You ever get one of those headaches where the slightest movement of your head makes it seem it's about to explode? I blame pixies - evil little faye folk with nasty little pick axes whittling away on my brain.
Or does that make me sound too much like a superstitious welsh village boy? (there be beasties in them there hills)
OK, let's try again. For the last few days a heavy metal rock band has taken up residence in my head, and brought a refrigeration unit with them (aka fever and chills). At least today I can move my head (slowly) without it threatening to split apart. So that's good, right?
I hope I recover quickly because I'm supposed to run a 10k leg on our Silicon marathon relay team on Sunday. We've won the Governor's cup for the last 2 years and are hoping to make it 3 in a row. It's one thing when you pull out of a solo race (or run it easy), but it's a whole different ball of wax when there are 4 other guys on your team depending on you.

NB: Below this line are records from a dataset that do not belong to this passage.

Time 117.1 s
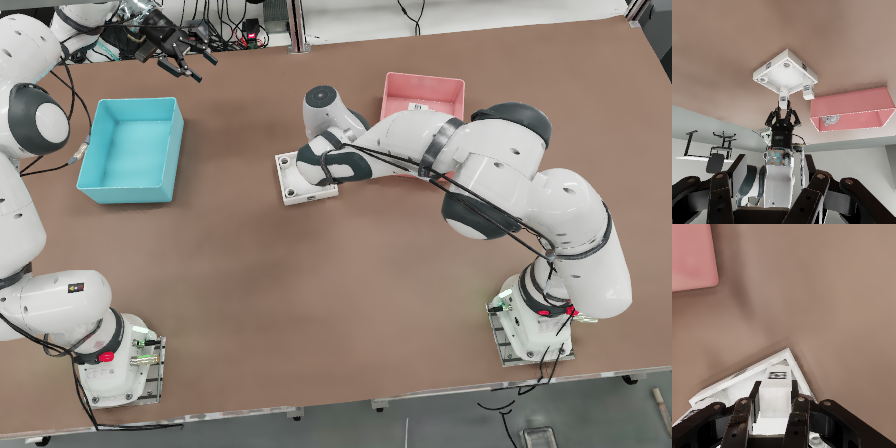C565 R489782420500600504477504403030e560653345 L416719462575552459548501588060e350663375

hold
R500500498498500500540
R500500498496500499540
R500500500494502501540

So give it a rest pixies!!!
Gavin and I have been continuing our daily mile runs (at least until the pixie onslaught) and I've found myself really looking forward to them. It's the first thing we do after we get home from school, and it's a great way for us to decompress and talk about the day. I find he's much more likely to open up and talk to me while we're running together than he is when we're at home.

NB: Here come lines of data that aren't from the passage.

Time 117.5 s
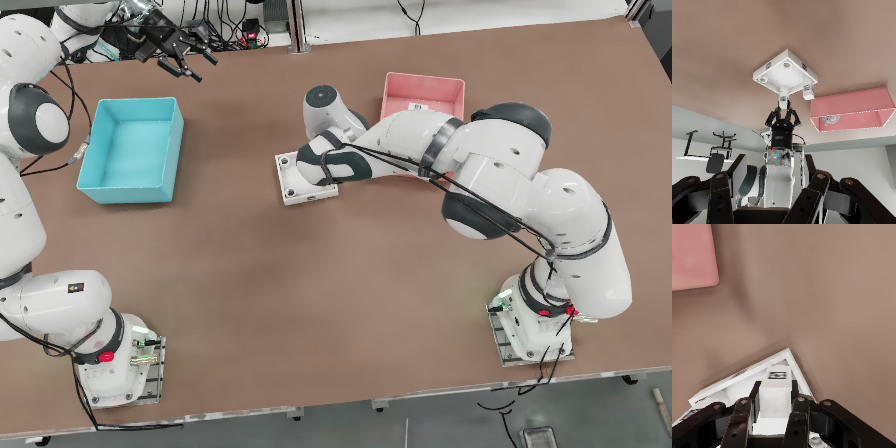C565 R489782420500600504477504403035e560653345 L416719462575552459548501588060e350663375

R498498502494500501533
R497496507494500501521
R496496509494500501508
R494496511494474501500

So Wednesday evening I went to pick Gavin up from school to find his teacher white and shaking, and Gavin with an ice pack on his head. She told me that he'd come sprinting down the corridor, slipped on the wet floor and crashed head first into the water fountain. She said that in all the years she'd been teaching she'd never seen anybody hit their head that hard and was convinced he'd knocked himself out, or at the very least sustained a concussion.
But no, he got back to his feet and shook himself off. He loosened a few teeth (again), had a fat lip and a bruise on his head, but apart from being a little shaken up seemed fine. I asked him if he wanted to go home and lie down or go to gymnastics class, and he was adamant - gymnastics class.

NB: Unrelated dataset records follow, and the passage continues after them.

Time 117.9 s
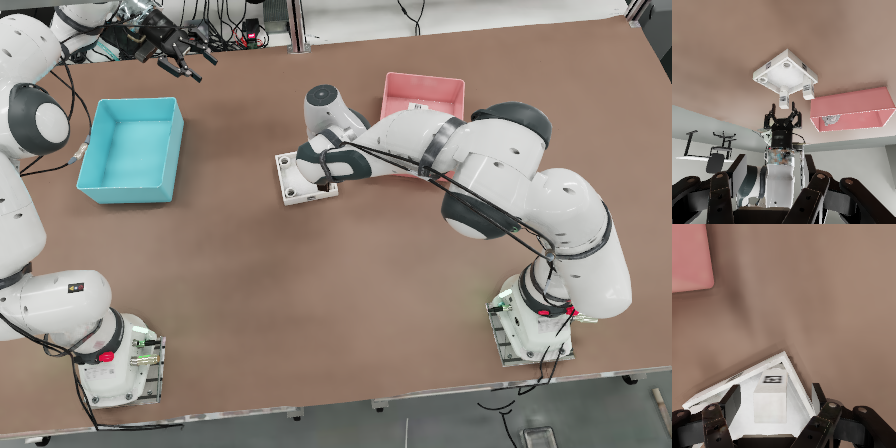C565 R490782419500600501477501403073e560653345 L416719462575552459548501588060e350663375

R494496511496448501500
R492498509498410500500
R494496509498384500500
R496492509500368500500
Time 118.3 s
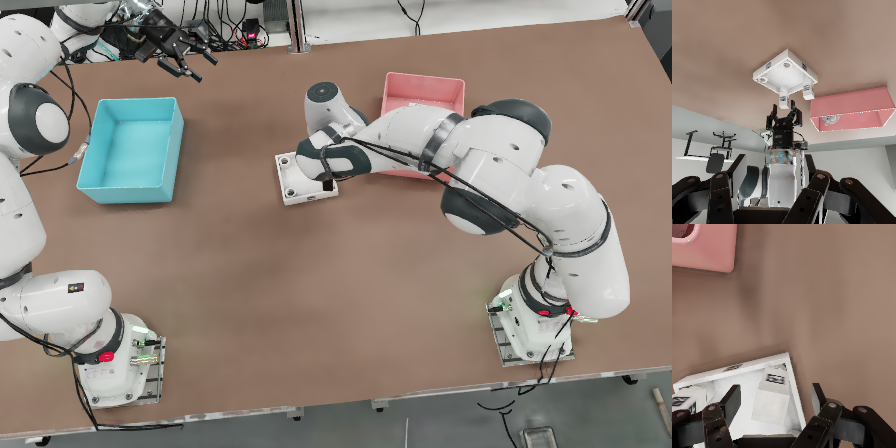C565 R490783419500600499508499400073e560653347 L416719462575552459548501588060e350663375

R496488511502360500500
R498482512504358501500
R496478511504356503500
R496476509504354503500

I kept a close eye on him, but he was fine. I thanked his teacher the next day for looking after him and she kept shaking her head and saying she couldn't believe he bounced straight back up like he did.
"But that's why he's the Gavinator" she said.
I just shrugged my shoulders - it's not the first and it certainly won't be the last. Mother nature seems to have dealt him the same cards as me - clumsy as all get out, but with a hard head to compensate.